相当近寄ってみないと、厚紙でできているとはわからない

 ところでジオラマといえば、郷愁を誘う“昔ながらの景色”が人気を集めている。木造家屋の密集した住宅地、未舗装の細い路地、路面電車、看板建築、駄菓子屋、ランニングシャツを着て遊ぶ子ども……。団塊世代が目にした昭和の光景である。味わい深い作品がたくさんあるが、思い出は美化されるのが常だから、多くの場合、大胆なデフォルメを含んでいる。

 インターネットで入手した大量のデータに基づき、現代の都市をありのままに描くMAJIRI氏のアプローチは真逆だ。しかし似通う部分もある。

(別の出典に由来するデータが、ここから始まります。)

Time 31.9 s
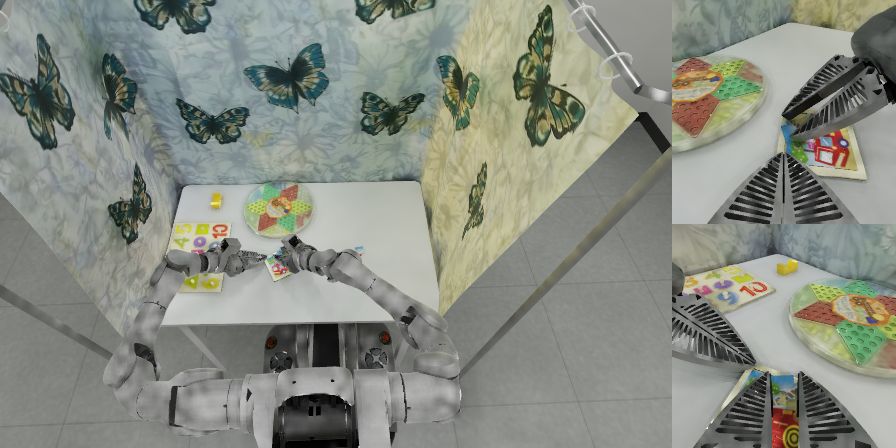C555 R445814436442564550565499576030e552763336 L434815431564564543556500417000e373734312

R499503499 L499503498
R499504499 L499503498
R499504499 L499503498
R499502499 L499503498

「自分は生まれたのも育ったのも平成なので、懐かしい景色というのは、すべて平成のものなんです。だから平成の町並みを忠実に再現することで、その“懐かしさ”を保存していけたらと思っています」

生活感の強い小物の数々。このサイズであらためて確認すると、子どもの頃は、大人の自転車やポリバケツが大きく見えたものだったことを思い出す

 いつの時代も都会の人は、同じ景色がずっと続くと思いがちだが、そんなことは全然ない。代々木会館や中銀カプセルタワービルのようなランドマークが取り壊されるのはもちろんのこと、看板がひとつ掛け変わっただけでも、街の印象は大きく変わる。だからこそ、誰も動かない模型の街が、時代を物語る貴重な資料になるのである。

 SNSで“リアルすぎる”と称賛される作品の数々。10年後や20年後には“懐かしすぎる”ものとして、再度話題に上るのではないだろうか。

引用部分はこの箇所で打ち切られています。